Cloud Platform Performance Monitoring

 

 

To effectively monitor Infiterra Platform performance and understand platform usage impact on actual performance as well as end-user experience, it is imperative to collect and maintain metrics and key performance indicators (KPIs) from all platform server components.

 


 

Basic Server (infrastructure) performance counters


These counters apply to both the database server and the web/application servers (BSS and Storefront servers)

  • CPU usage

  • Memory consumption 

  • I/O traffic (Read/Write IOPS)

  • I/O latency

  • Disk space

 

Application/Web Server performance counters


The following metrics can help identify potential bottlenecks

 

Metric

Description

Type

Response time

Average web request response time

Application Insights (average)

Requests

Total web requests

Application Insights (count)

Failed Requests

Total failed web requests

Application Insights (count)

Availability

Application availability (downtime)

Application Insights (percentage)

Incoming Requests

Request Rate | Request Duration | Request Failure Rate

Application Insights (Live Metrics)

Outgoing Requests

Dependency Call Rate | Dependency Call Duration | Dependency Call Failure Rate

Application Insights (Live Metrics)

Windows services availability

Uptime of platform related windows services

Monitoring agent


Database Server performance counters


Metric

Description

Notes

Processes Blocked

The processes blocked counter identifies the number of blocked processes

0 or close to 0 at all times

Lock Waits / Sec

The lock waits per second counter tracks the number of times per second that SQL Server is not able to retain a lock right away for

a resource

0 or close to 0 at all times

Access Methods – Pages Splits / Sec

This counter measures the number of times SQL Server had to split a page when updating or inserting data per second

Below the 20% of Batch Requests/sec

Access Methods – Forwarded Records / Sec

Forwarded Records/sec shows how fragmented the heaps are

Below 10% of the Batch Requests/Sec

Buffer Cache Hit Ratio

The buffer cache hit ratio counter represents how often SQL Server is able to find data pages in its buffer cache when a query needs a data page

Above 90%

Page Life Expectancy

The page life expectancy counter measures how long pages stay in the buffer cache in seconds

Above 300 seconds

Checkpoint Pages / Sec

The checkpoint pages per second counter measures the number of pages written to disk by a checkpoint operation

Depending on established baseline

Batch Requests / Sec

Batch Requests/Sec measures the number of batches SQL Server is receiving per second

There is no recommended value.
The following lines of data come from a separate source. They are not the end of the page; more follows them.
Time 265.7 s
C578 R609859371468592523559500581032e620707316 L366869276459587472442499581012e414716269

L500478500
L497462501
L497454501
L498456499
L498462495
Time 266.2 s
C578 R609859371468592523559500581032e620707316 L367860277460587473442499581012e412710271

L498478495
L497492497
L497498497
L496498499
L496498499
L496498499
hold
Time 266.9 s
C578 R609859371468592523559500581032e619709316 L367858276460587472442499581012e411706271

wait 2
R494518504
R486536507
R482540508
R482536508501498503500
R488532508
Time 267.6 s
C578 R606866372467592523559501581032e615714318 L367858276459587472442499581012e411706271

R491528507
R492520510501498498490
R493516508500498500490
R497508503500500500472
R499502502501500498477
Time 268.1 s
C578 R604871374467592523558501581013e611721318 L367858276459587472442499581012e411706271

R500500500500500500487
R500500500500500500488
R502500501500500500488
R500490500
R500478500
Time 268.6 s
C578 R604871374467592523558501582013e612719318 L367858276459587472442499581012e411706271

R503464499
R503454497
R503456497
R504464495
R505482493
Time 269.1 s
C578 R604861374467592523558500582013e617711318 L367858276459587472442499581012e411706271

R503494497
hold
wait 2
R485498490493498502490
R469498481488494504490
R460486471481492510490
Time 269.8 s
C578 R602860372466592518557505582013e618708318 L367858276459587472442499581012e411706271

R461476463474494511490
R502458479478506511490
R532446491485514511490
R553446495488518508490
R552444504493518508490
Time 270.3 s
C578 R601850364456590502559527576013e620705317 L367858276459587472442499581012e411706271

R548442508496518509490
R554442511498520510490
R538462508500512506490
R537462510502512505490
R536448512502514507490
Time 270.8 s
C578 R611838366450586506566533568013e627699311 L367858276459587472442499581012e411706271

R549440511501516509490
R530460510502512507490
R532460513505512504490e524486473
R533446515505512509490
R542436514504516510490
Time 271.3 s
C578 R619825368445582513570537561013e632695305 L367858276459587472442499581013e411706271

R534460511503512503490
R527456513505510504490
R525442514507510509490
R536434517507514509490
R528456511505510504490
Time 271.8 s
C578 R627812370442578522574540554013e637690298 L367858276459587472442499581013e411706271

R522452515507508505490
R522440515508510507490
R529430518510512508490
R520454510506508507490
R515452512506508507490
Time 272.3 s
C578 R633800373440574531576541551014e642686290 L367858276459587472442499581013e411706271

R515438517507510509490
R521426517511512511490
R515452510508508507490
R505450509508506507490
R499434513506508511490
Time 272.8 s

A high number denotes a busy system (i.e.: over 1000 Batches / Sec)

SQL Compilations / Sec

The SQL Compilations/Sec measure the number of times SQL Server compiles an execution plan per second

Below 10% of the Batch Requests/sec

SQL Re-Compilations / Sec

The Re-compilations/Sec counter measures the number of time a re-compile event was triggered per second

Below 10% of the number of Compilations/Sec

Deadlocks/sec

Measures the number of deadlocks occurring per second

 

User connections

The number of users connected to the SQL Server